Post autor: Gotfried »

Kolana oparte o kamienną posadzkę. Oczy wlepione w ołtarz, a usta samowolnie wypowiadające słowa kolejnej modlitwy. W ten sposób witam każdy dzień i w ten sposób go kończę. Od lat przyjęło to formę uciążliwego obowiązku, potocznie zwanego tradycją, który niesie ze sobą jedynie ból stawów. Staram się jednak o nim nie myśleć. Myślę o czymś znacznie gorszym.
Serce mi pęka, gdy patrzę przed siebie i nie widzę Mistrza prowadzącego modlitwę. Nie widzę rycerstwa, którego częścią sam jestem. Widzę natomiast pijaków i dziwkarzy, którzy za wiarą, niczym tarczą, chowają zepsucie i grzechy. Widzę ludzi walczących za coś, czego nie rozumieją. Walczymy ku chwale Sigmara? Mistrza? A może idei, której sami nie pojmujemy? Kwiat rycerstwa obrośnięty chwastami ułudy i zakłamania, który ma za zadanie nieść pomoc i pocieszenie potrzebującym. Nikt jednak nie dostrzega, że sami owej pomocy potrzebujemy. Musimy uświadomić sobie, że zmienianie świata musimy zacząć od siebie samych, gdyż hipokryzją jest propagować nauki, których samemu się nie przestrzega.
Od chaosu różni nas fakt, że myśmy się do końca nie poddali. Walczymy nie z nim, a z nami samymi, żeby zachować to coś, co zwykliśmy nazywać człowieczeństwem. Ja także będę walczył. Wstanę z klęczek dzisiaj i jutro. Wstanę za tydzień i za miesiąc. Wstanę za rok tylko po to, aby wyplenić wszelkie zło z tego świata. Także to, które czai się w nas samych.
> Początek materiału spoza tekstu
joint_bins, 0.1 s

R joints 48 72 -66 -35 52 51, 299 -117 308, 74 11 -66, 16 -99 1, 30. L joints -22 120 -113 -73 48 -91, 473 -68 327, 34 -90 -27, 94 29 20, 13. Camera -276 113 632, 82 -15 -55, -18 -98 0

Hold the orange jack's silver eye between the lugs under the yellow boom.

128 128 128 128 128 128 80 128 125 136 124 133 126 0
//Albo nie potrafię, albo po prostu nie ma możliwości wyjustowania.
Krótko i na temat, jak mam nadzieję.
Gotfried
Posty: 10
Rejestracja: 12 cze 2016 23:03

Re: Rozterki wiary

Post autor: Gotfried »

Kojący ból


Klęczał i z pobożnością wpatrywał się w obraz Boga. Pana swojego losu i przeznaczenia. Tego, który stanowi o jego przyszłości i tego, który zapisał jego przeszłość. Klęczał w towarzystwie krzyczącej ciszy, przerywanej cichymi świstami i tłumionymi jękami wydobywającymi się z jego ust. Każdy cios był upamiętnieniem popełnionych błędów i uczynków, którymi gardził jego Pan. Każda strużka krwi spływająca z jego pleców była symbolem wyzbycia się grzechów zalegających na jego duszy i ciele. Każda rana zwiastowała odkupienie, które miało nadejść dopiero wtedy, gdy Bóg tego zechce. Każda blizna miała być kartą historii pisaną na jego skórze. Pamiątką po czynach przeszłych i tych, które jeszcze nie zaistniały.
Kolejne spojrzenie na obraz, który wydawał się wpatrywać i przewiercać go wzrokiem na wylot. Jakby dostrzegał jego mizerność. Jakby widział jego wady i słabości ukrywane wewnątrz grzesznego ciała. Jakby znał każde przewinienia i błędy towarzyszące jednostką tak marnym jak ludzie. Bóg był surowy. Nie wybaczał i nie słuchał tłumaczeń. Był niczym niewzruszona skała odbijająca od siebie kolejne morskie fale. Tylko że w tym przypadku falami były prośby o wybaczenie... Niezłomny bóg. Niezłomne sumienie. Niezłomny obraz.
Trwało to i trwać będzie, dopóki on sam nie zrozumie, iż wpatruje się nie w obraz, a w lustro.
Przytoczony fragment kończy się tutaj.